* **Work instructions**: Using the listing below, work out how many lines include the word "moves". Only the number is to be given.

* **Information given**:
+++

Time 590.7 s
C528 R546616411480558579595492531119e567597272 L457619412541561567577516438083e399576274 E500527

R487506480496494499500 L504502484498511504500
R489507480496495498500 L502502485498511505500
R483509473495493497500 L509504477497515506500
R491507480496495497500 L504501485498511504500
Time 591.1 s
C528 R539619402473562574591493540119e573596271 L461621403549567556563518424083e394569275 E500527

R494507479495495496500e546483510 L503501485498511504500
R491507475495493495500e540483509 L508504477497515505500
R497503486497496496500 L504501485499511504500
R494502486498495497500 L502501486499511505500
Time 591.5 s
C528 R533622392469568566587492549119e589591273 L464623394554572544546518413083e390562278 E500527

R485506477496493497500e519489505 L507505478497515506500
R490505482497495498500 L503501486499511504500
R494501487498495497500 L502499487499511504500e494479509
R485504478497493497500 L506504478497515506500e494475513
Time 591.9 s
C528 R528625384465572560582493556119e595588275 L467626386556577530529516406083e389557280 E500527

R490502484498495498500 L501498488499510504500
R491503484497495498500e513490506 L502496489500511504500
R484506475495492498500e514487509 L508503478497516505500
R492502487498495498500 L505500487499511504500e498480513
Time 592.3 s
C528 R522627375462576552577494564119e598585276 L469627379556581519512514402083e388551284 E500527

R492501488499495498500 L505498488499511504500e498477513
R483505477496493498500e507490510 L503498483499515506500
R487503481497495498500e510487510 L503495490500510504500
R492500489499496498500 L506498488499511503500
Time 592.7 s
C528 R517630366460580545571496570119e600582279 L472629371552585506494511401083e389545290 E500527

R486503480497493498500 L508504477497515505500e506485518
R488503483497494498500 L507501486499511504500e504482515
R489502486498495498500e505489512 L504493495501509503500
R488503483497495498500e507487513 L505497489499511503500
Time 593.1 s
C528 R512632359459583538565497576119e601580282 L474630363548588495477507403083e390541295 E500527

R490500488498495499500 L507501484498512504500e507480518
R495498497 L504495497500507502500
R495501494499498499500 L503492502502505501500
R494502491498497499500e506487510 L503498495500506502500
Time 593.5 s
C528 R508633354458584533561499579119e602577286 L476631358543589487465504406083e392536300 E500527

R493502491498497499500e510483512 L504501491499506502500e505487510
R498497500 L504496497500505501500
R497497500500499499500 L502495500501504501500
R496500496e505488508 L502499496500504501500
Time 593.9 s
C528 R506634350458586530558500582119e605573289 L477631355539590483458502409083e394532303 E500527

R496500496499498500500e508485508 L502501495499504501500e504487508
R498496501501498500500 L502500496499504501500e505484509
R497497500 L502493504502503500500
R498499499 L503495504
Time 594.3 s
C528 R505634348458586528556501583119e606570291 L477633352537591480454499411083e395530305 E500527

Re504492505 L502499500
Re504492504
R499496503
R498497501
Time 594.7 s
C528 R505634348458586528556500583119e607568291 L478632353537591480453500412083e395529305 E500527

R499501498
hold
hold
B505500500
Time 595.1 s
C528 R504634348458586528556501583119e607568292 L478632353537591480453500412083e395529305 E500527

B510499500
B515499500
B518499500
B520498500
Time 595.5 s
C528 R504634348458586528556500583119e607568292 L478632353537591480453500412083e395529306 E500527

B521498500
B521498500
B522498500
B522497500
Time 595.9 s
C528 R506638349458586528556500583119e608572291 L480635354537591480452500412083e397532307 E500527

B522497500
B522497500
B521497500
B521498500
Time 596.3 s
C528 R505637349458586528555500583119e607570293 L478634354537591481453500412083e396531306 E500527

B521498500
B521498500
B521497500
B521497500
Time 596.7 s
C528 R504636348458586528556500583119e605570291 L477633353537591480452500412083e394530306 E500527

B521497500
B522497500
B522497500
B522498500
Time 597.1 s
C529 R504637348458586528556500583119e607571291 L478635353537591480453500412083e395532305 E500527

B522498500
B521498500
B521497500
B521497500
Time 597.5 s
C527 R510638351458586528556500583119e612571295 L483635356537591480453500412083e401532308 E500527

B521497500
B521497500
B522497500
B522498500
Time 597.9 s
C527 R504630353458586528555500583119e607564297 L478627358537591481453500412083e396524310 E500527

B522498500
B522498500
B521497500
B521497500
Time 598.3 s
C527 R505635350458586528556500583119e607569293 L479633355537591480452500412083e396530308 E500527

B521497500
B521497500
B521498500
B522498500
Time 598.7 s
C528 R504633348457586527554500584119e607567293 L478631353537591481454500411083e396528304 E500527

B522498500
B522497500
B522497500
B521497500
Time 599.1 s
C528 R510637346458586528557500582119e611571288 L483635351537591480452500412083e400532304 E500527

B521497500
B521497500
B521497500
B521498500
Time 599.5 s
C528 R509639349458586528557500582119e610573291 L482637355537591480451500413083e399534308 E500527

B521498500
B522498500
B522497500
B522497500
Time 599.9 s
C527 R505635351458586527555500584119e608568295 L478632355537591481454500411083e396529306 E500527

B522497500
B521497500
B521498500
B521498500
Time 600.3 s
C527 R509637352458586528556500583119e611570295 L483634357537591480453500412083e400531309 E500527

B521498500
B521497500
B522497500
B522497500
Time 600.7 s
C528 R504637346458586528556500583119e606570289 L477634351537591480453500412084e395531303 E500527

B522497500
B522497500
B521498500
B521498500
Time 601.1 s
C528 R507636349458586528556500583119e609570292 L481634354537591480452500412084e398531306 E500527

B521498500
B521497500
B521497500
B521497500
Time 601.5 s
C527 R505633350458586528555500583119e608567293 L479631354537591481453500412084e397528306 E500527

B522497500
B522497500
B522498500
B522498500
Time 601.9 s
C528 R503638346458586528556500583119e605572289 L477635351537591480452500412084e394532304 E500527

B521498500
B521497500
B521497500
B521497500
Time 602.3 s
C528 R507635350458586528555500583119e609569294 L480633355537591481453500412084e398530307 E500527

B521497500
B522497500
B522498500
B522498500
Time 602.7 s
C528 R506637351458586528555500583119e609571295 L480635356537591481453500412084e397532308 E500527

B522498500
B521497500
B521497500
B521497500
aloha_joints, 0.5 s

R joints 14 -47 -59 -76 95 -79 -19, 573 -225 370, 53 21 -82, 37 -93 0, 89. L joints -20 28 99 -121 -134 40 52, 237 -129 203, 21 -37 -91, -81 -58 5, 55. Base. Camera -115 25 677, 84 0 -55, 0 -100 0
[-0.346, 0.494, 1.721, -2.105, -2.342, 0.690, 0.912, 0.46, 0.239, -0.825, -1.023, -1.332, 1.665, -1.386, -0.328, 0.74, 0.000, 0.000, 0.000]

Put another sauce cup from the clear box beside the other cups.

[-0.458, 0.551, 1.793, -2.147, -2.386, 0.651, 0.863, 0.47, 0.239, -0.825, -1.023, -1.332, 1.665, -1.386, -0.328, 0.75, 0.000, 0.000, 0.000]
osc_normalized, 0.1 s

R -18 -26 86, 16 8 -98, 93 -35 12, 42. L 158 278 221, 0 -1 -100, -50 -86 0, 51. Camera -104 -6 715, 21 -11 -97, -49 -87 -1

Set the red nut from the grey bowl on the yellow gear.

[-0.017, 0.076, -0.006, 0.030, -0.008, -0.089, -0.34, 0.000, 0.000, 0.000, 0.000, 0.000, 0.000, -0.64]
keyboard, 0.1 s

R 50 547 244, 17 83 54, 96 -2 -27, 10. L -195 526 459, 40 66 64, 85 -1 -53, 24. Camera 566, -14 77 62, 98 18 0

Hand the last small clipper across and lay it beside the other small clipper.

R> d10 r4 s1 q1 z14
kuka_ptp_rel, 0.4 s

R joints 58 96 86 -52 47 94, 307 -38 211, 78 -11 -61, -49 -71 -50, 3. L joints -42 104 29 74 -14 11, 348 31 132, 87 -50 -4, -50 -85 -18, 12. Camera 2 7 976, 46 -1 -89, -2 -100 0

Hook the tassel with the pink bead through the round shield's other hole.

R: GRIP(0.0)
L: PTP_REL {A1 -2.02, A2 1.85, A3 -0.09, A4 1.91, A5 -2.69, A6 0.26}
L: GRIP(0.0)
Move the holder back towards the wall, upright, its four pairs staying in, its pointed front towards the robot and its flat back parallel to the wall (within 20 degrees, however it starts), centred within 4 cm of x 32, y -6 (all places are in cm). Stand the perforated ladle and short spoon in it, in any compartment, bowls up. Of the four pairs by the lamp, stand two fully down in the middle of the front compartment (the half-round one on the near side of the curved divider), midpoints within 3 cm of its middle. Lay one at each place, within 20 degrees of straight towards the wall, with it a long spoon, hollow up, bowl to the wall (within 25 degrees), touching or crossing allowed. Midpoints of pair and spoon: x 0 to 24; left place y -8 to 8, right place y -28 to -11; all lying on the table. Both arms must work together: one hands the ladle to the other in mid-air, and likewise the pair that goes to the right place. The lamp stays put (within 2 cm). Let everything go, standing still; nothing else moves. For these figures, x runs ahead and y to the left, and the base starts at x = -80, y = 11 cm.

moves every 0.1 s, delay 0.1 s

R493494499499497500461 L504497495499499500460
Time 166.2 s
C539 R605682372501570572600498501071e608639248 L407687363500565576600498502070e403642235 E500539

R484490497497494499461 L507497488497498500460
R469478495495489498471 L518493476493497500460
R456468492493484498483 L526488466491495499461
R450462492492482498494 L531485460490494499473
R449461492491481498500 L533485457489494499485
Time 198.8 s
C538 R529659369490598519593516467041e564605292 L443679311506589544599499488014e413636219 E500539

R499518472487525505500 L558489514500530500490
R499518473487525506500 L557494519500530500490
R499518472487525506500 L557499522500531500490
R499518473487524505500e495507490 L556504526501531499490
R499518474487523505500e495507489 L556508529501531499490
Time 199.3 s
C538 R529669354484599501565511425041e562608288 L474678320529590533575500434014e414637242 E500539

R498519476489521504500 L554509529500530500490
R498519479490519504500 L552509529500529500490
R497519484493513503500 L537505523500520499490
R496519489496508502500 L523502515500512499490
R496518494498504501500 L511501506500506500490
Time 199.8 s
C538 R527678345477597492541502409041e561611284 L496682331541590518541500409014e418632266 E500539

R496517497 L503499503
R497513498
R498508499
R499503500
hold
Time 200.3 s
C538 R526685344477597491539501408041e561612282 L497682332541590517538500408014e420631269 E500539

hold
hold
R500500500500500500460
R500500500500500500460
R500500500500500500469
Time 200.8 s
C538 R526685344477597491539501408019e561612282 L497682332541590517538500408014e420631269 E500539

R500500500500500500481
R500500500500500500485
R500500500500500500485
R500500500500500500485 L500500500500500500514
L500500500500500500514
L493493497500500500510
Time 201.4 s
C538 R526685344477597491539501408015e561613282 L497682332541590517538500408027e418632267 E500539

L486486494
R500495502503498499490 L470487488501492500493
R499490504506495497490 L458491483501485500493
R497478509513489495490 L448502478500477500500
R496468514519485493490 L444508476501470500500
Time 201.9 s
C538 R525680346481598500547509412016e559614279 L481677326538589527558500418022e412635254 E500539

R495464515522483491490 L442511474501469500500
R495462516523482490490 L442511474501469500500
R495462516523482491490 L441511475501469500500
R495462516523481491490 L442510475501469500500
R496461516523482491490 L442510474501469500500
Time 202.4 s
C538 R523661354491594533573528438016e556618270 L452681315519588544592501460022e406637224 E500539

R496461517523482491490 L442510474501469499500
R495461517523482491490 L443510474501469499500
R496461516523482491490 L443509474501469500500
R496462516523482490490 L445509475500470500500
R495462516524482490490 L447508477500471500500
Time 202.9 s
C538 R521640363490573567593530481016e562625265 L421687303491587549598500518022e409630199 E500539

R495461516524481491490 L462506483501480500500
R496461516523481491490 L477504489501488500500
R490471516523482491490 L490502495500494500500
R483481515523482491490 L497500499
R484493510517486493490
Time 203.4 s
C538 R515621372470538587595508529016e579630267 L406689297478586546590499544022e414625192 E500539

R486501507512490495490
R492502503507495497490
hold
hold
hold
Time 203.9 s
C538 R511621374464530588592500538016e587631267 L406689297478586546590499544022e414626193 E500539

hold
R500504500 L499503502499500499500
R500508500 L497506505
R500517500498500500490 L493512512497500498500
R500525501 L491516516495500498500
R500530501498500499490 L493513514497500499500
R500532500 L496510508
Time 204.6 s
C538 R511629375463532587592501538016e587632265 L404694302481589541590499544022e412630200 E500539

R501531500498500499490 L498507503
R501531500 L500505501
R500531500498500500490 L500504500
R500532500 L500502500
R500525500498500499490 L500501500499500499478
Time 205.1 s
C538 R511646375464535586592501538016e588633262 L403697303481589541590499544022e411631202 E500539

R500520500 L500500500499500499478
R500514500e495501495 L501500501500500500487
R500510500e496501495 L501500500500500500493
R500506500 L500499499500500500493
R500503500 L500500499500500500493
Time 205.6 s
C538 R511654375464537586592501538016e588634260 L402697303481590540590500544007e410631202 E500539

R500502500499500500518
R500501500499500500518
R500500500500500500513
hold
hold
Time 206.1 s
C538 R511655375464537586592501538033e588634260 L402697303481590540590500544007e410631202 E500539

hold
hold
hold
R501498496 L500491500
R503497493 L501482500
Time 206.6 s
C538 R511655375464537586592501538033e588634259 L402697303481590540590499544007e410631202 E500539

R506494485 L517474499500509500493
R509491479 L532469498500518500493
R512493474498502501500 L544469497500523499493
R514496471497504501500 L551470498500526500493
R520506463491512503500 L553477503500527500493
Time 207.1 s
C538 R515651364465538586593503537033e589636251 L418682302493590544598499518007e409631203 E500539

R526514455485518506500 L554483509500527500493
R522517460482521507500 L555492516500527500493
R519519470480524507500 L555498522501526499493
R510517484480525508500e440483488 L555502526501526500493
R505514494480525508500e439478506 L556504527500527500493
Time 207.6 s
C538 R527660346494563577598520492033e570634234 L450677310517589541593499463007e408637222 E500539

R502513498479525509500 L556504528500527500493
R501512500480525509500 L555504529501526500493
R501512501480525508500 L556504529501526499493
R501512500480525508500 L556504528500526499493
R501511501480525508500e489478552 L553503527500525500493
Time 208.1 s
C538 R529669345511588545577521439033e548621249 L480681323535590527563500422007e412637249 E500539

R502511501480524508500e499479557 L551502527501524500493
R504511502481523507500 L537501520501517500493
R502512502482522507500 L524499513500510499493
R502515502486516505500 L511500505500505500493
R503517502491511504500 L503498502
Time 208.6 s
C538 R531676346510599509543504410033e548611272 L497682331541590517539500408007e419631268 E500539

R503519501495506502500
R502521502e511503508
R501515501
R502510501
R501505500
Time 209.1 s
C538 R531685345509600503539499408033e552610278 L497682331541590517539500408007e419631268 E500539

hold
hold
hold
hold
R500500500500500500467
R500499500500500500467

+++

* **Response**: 2